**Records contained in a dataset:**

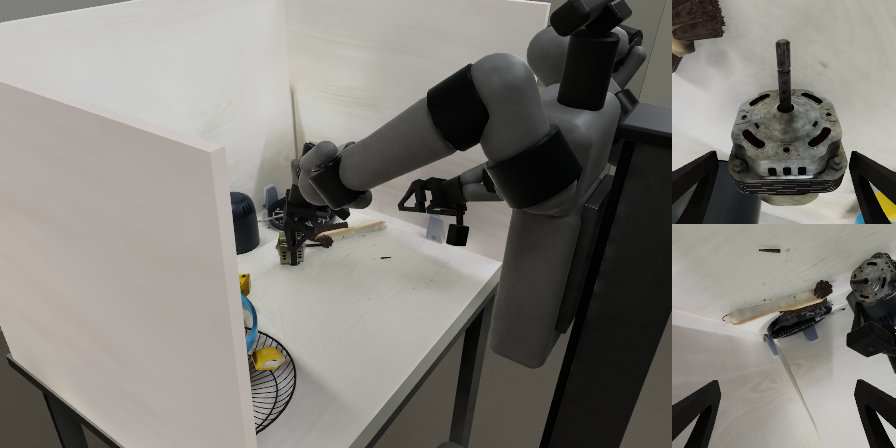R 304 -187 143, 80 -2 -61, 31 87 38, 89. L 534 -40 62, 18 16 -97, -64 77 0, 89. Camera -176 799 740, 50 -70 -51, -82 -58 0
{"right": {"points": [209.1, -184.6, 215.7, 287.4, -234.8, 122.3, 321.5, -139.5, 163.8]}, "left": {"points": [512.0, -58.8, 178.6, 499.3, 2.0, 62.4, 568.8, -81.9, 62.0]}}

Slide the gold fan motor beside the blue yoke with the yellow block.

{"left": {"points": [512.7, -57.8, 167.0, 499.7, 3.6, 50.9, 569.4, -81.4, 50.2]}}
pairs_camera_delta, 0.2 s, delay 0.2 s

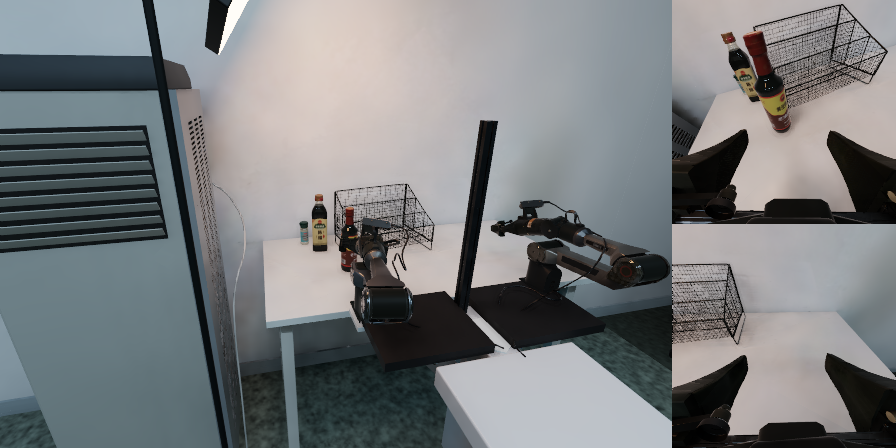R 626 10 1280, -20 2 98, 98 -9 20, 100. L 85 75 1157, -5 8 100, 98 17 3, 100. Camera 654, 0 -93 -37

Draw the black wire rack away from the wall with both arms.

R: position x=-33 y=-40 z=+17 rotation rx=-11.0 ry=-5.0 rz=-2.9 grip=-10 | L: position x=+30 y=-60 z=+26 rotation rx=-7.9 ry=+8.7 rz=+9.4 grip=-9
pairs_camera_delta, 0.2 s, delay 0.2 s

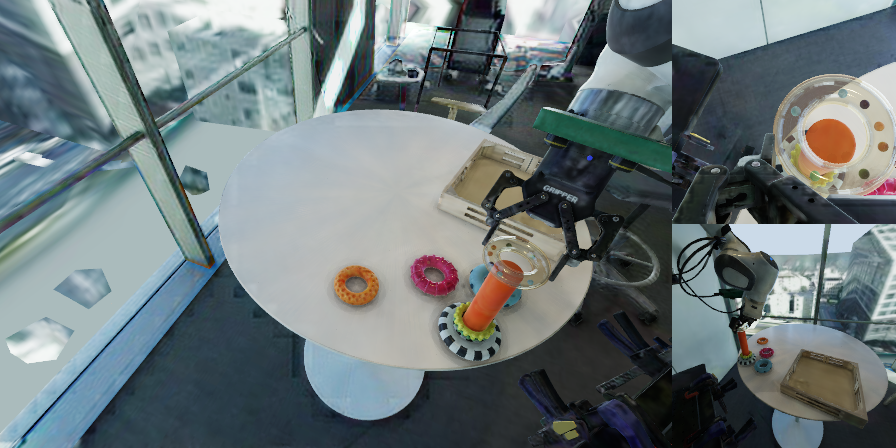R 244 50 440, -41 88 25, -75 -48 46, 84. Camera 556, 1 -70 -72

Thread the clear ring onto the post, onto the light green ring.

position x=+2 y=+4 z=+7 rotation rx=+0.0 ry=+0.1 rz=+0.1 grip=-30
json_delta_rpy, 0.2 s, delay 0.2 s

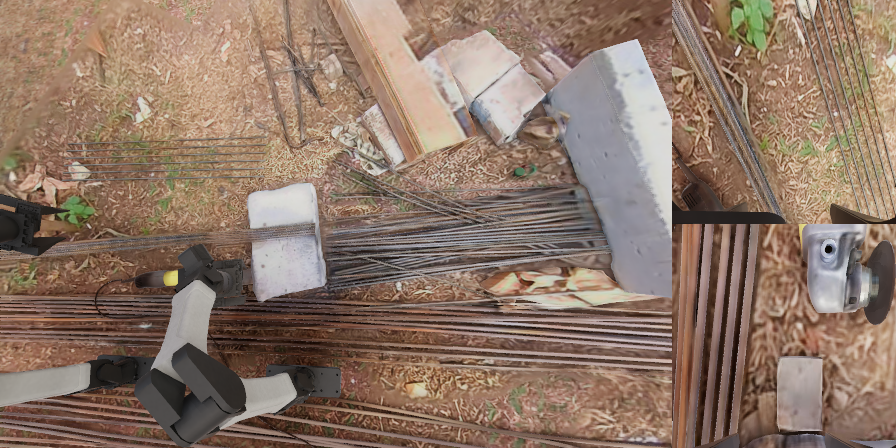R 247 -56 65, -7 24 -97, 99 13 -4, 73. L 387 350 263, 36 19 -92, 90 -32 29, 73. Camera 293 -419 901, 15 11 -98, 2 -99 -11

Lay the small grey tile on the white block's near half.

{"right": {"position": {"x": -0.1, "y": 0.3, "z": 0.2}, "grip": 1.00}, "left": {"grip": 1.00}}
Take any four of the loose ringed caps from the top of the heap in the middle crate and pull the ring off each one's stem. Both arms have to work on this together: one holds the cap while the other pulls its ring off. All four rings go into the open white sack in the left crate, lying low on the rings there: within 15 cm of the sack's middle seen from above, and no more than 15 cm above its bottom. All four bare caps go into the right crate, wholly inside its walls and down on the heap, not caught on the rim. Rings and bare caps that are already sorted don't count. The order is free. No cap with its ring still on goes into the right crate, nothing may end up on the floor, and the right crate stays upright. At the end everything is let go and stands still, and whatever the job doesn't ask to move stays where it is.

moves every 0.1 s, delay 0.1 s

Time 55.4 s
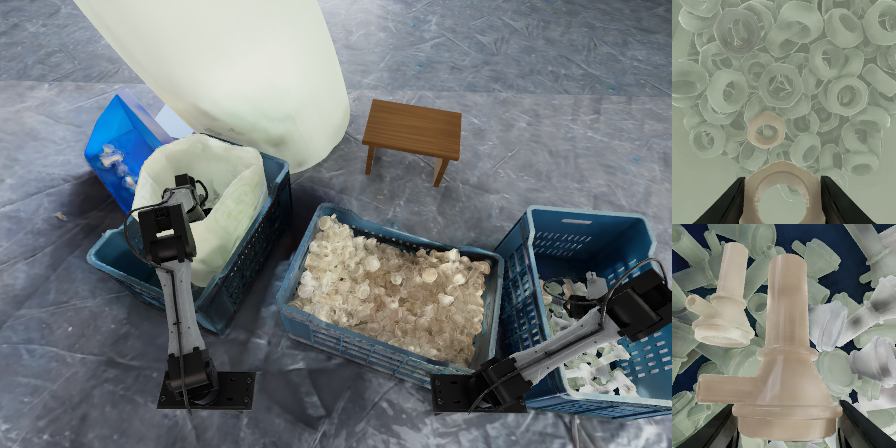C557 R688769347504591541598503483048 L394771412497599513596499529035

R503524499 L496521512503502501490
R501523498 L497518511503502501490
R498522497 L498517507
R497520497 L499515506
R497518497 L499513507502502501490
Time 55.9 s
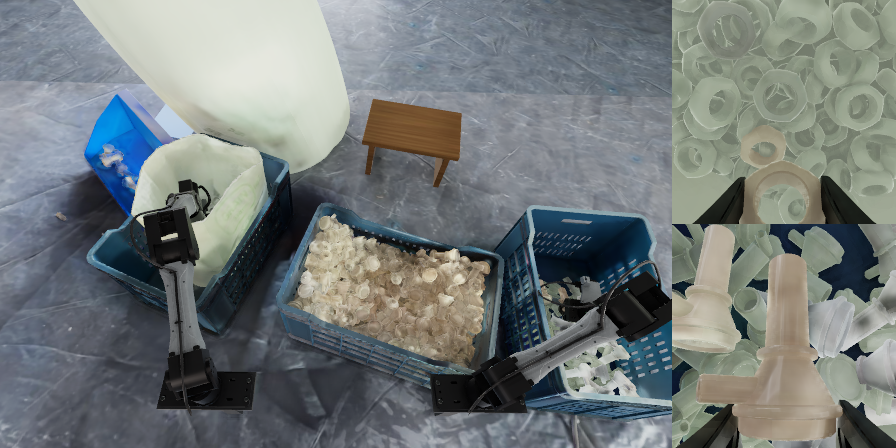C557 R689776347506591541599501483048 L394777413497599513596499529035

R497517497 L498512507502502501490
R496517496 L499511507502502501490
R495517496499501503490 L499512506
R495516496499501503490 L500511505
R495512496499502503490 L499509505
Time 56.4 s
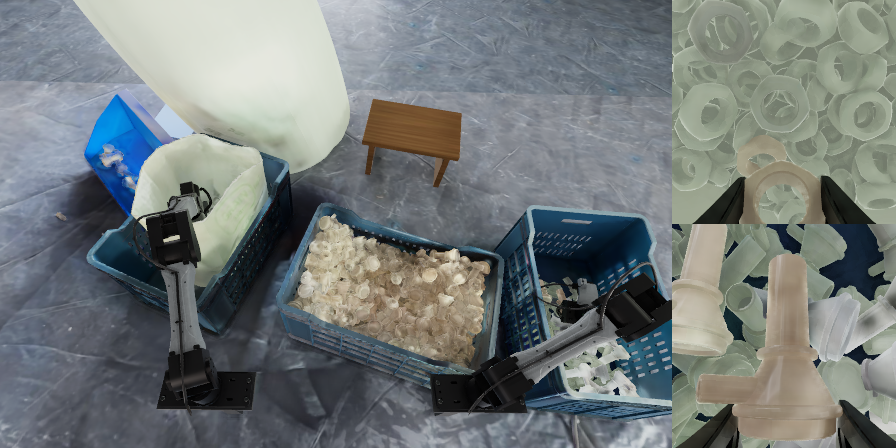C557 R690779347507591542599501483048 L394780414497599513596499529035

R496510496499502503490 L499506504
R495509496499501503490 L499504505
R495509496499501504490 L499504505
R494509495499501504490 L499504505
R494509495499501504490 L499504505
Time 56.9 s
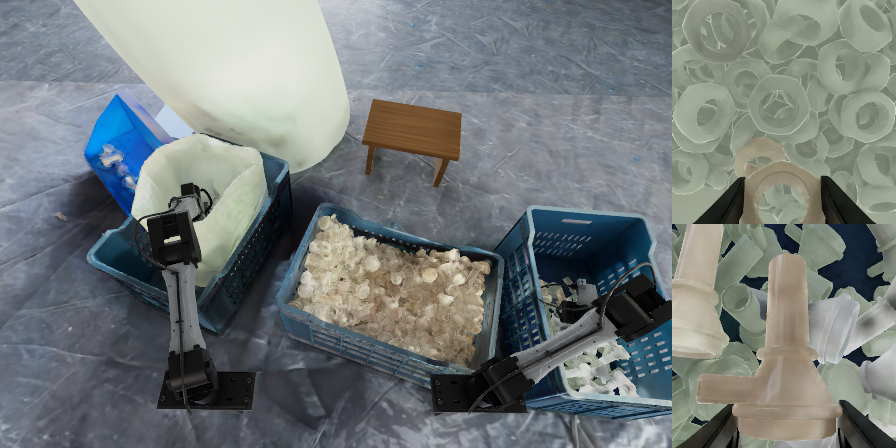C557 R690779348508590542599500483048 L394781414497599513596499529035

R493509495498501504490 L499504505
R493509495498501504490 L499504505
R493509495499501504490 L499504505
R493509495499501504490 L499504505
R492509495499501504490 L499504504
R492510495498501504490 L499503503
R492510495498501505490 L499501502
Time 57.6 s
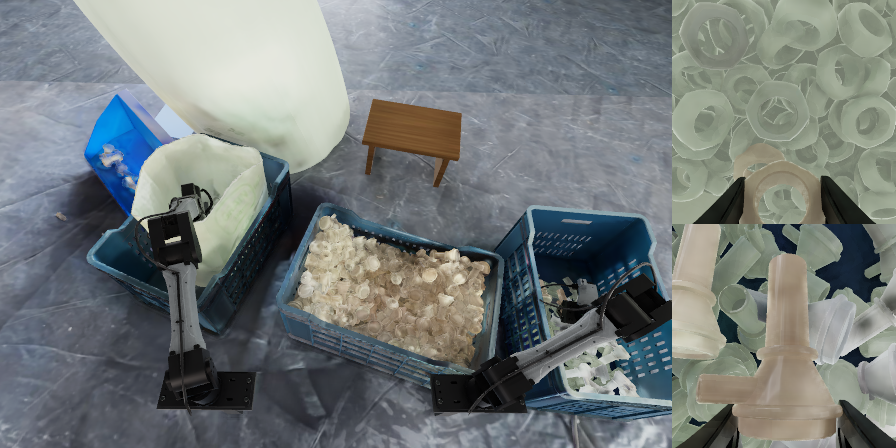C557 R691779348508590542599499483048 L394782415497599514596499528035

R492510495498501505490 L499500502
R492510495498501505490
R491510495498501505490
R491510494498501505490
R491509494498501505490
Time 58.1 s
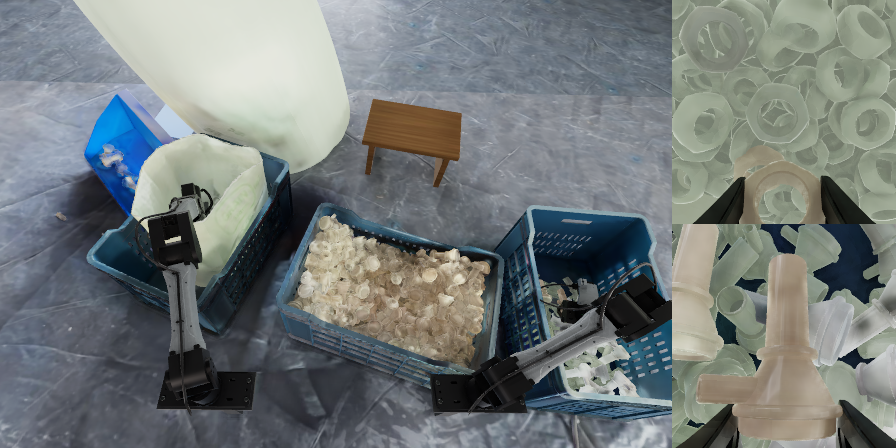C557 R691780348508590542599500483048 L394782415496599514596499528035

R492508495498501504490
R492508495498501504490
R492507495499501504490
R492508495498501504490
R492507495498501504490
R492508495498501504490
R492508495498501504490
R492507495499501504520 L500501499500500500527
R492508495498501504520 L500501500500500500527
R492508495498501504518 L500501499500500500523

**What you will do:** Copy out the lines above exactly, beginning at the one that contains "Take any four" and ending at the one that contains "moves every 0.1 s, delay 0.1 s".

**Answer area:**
Take any four of the loose ringed caps from the top of the heap in the middle crate and pull the ring off each one's stem. Both arms have to work on this together: one holds the cap while the other pulls its ring off. All four rings go into the open white sack in the left crate, lying low on the rings there: within 15 cm of the sack's middle seen from above, and no more than 15 cm above its bottom. All four bare caps go into the right crate, wholly inside its walls and down on the heap, not caught on the rim. Rings and bare caps that are already sorted don't count. The order is free. No cap with its ring still on goes into the right crate, nothing may end up on the floor, and the right crate stays upright. At the end everything is let go and stands still, and whatever the job doesn't ask to move stays where it is.

moves every 0.1 s, delay 0.1 s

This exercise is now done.